UO researcher lands two NSF grants to boost seismic modeling

The National Science Foundation has awarded UO computer scientist Brittany Erickson two competitive grants, both of which involve building high-performance code for seismic modeling that will be available to the greater scientific community.

Both grants will help develop a method of modeling earthquake and volcano physics, along with their associated hazards. That could mean better forecasting of earthquakes and volcanic eruptions around the world.

The first grant of $287,000 is for two years and focuses on volcanic modeling. Erickson, who holds a joint faculty position as an assistant professor in the both the computer and information science and the earth sciences departments, wrote the grant with her husband, Leif Karlstrom, a UO volcanologist. Erickson is the co-investigator on this grant.

“We’ve always wanted to collaborate, but Leif’s always been in the volcano realm and I’ve always been in the earthquake realm,” Erickson said. “So, finally we’re been able to do something together.”

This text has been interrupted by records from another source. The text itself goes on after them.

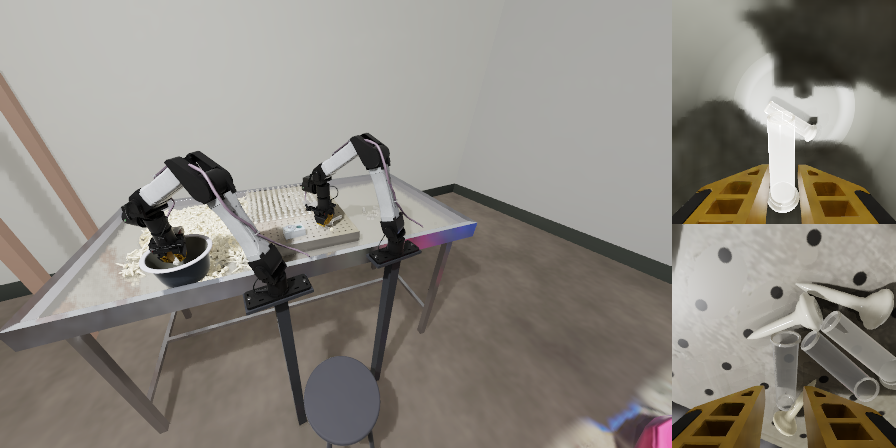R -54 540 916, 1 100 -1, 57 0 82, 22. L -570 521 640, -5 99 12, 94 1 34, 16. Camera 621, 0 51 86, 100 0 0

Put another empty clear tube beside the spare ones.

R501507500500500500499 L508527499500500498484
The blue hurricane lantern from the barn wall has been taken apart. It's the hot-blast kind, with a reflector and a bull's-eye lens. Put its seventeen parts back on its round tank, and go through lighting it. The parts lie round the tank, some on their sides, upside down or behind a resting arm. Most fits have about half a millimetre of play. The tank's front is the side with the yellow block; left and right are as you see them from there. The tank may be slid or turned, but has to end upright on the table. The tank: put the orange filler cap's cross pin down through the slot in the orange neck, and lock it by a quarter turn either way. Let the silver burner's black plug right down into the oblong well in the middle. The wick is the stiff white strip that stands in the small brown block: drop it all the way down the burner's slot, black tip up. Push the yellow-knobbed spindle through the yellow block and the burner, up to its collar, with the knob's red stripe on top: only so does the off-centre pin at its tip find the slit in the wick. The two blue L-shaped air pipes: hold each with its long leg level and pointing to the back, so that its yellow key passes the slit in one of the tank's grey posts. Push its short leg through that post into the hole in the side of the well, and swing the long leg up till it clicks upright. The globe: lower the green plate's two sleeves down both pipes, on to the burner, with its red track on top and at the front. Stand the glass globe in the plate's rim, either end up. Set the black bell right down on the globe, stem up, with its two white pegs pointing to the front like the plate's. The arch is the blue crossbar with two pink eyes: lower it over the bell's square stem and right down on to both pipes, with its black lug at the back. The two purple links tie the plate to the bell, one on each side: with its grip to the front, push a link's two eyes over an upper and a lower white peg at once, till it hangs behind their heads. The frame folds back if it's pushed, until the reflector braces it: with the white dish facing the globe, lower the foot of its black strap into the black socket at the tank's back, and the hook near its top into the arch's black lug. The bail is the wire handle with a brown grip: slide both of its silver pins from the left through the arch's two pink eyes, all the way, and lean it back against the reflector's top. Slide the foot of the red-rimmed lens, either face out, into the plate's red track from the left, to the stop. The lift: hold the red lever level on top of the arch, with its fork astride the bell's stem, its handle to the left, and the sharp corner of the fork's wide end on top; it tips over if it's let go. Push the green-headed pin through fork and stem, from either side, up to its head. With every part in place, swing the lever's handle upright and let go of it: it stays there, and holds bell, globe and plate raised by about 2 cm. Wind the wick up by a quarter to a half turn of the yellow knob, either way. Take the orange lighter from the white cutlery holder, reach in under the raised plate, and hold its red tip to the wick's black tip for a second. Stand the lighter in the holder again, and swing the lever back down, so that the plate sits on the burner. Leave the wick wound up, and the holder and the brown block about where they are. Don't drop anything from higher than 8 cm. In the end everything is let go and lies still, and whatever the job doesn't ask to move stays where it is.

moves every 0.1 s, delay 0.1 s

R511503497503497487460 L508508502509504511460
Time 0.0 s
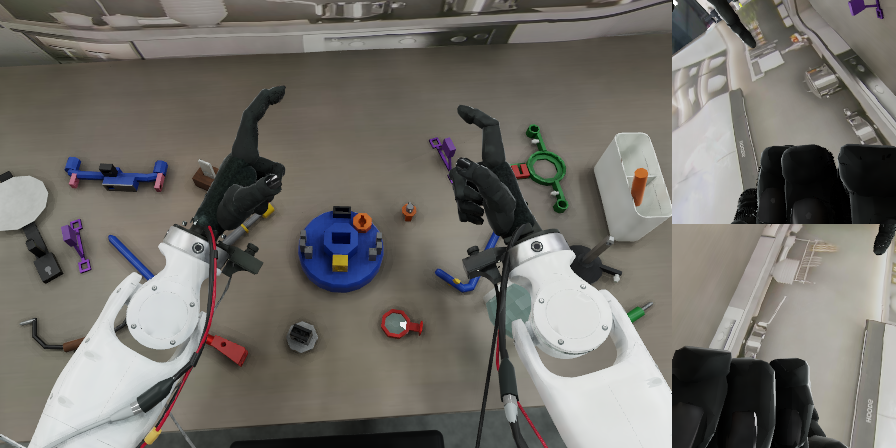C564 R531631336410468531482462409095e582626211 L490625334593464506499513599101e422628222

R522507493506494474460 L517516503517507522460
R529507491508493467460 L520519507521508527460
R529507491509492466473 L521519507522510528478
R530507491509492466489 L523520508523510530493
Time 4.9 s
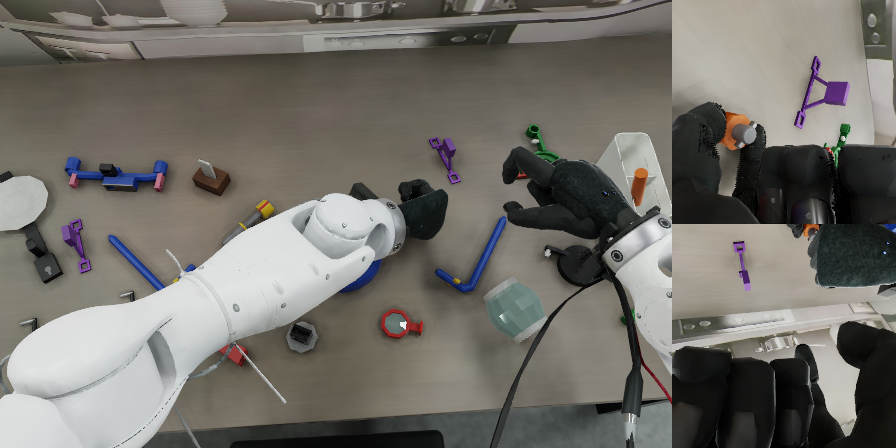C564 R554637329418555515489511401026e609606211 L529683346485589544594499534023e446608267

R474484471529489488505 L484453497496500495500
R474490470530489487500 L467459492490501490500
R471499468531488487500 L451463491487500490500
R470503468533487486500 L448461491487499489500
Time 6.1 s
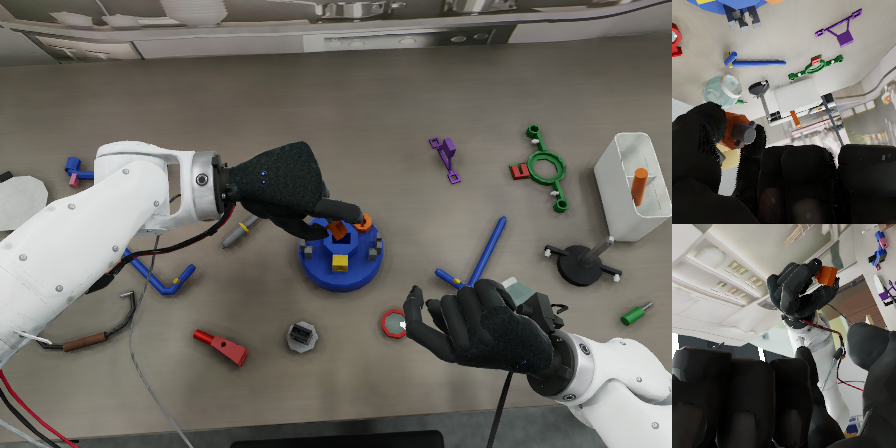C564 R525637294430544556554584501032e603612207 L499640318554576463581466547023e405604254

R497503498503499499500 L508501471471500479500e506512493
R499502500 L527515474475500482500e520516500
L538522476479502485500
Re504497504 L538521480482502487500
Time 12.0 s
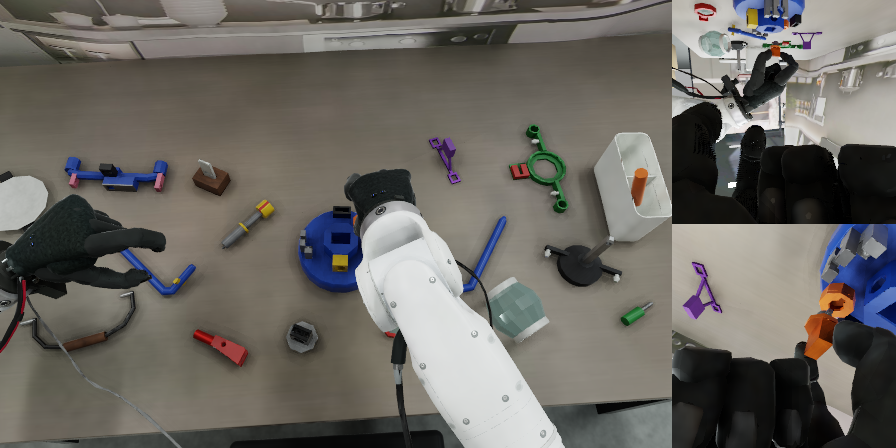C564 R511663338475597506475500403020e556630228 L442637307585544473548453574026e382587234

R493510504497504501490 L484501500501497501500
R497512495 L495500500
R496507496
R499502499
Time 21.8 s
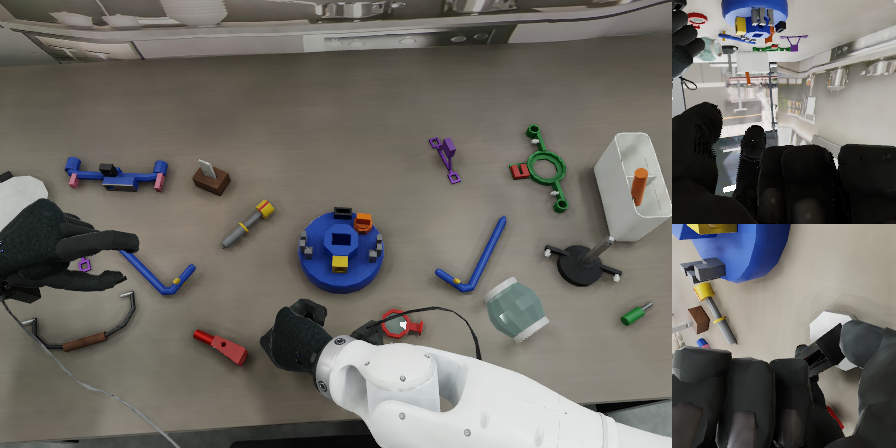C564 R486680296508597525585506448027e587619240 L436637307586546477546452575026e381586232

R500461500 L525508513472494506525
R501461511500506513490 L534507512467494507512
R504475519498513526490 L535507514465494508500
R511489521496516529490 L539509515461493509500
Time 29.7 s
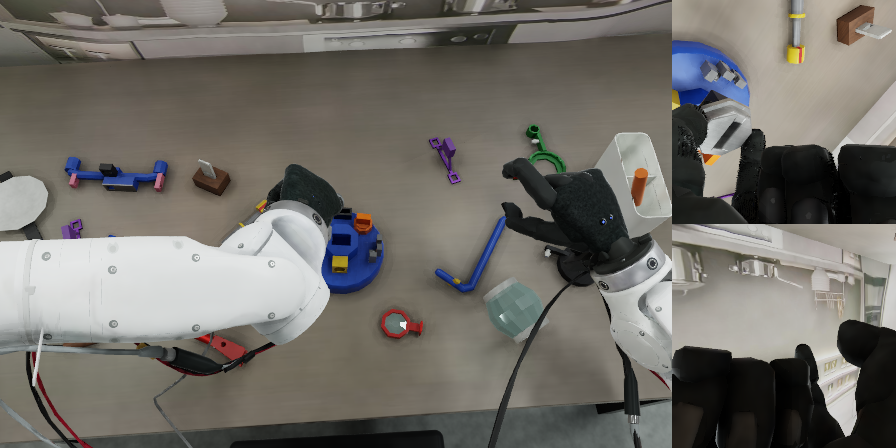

The focus will be on the Kilauea volcano in Hawaii, she said. The outstanding question in volcano science is how to predict or better understand volcanic eruptions, which happen due to unstable fluids moving around a volcanic conduit. The goal is to develop a computational technique that gives researchers reliable insight into what influences volcanic eruptions.

The second grant of $489,000 is for three years and comes from a collaboration with Jeremy Kozdon, an applied mathematician from the Naval Postgraduate School. Erickson is the primary investigator for the grant.

Their aim is to model the earthquake cycle and show hundreds of years of earthquake activity, which means dealing with large systems of equations. Erickson said the work is groundbreaking and possibly the first of its kind.

“We are trying to answer why some earthquakes nucleate on faults that are unfavorably orientated to the remote stress field,” Erickson said. “Faults in the earth’s crust are usually part of a larger network that intersect in geometrically complex ways. You would assume that those faults more optimally oriented would exhibit an earthquake first, but that’s not always the case. We want to explore this phenomenon through numerical simulation.”

Erickson is also the co-leader of the Southern California Earthquake Center’s working group for advancing codes for simulating earthquake sequences, a group of earthquake modeling  researchers from around the world. She said her interests in earthquakes arose from her childhood in California.

“When I was 8 years old, I experienced the 1989 Loma Prieta earthquake that hit San Francisco, and it really affected me,” she said. “My adviser in graduate school was a mathematician working on problems in geoscience, and I jumped at the chance to do some mathematical modeling for earthquake processes. I wanted to do something with math that had clear, broader impact.”

Through their research, Erickson said the models she and her collaborators will build will allow them a better understanding of volcano and earthquake physics. The NSF grants will help develop an open-source, high-performance code that will be available to both the scientific community and the public.

Typically, Erickson’s field of study is dominated by male scientists, she said. She considers herself lucky because she has felt supported by her male colleagues and advisers throughout her career.

At the UO, she noted that the Department of Computer and Information Science has four other women faculty members. Still, gender inequality in her field is a challenging problem to address.

“Women in the workforce are struggling through the COVID pandemic, particularly if they have children,” she said. “I was only able to submit these two grant proposals last summer because our day care opened for a couple months. This wouldn’t have been possible if the day care had remained closed due to the ongoing pandemic. I feel for the other faculty around the university who are at home and responsible their children’s distanced learning. It’s very tough.”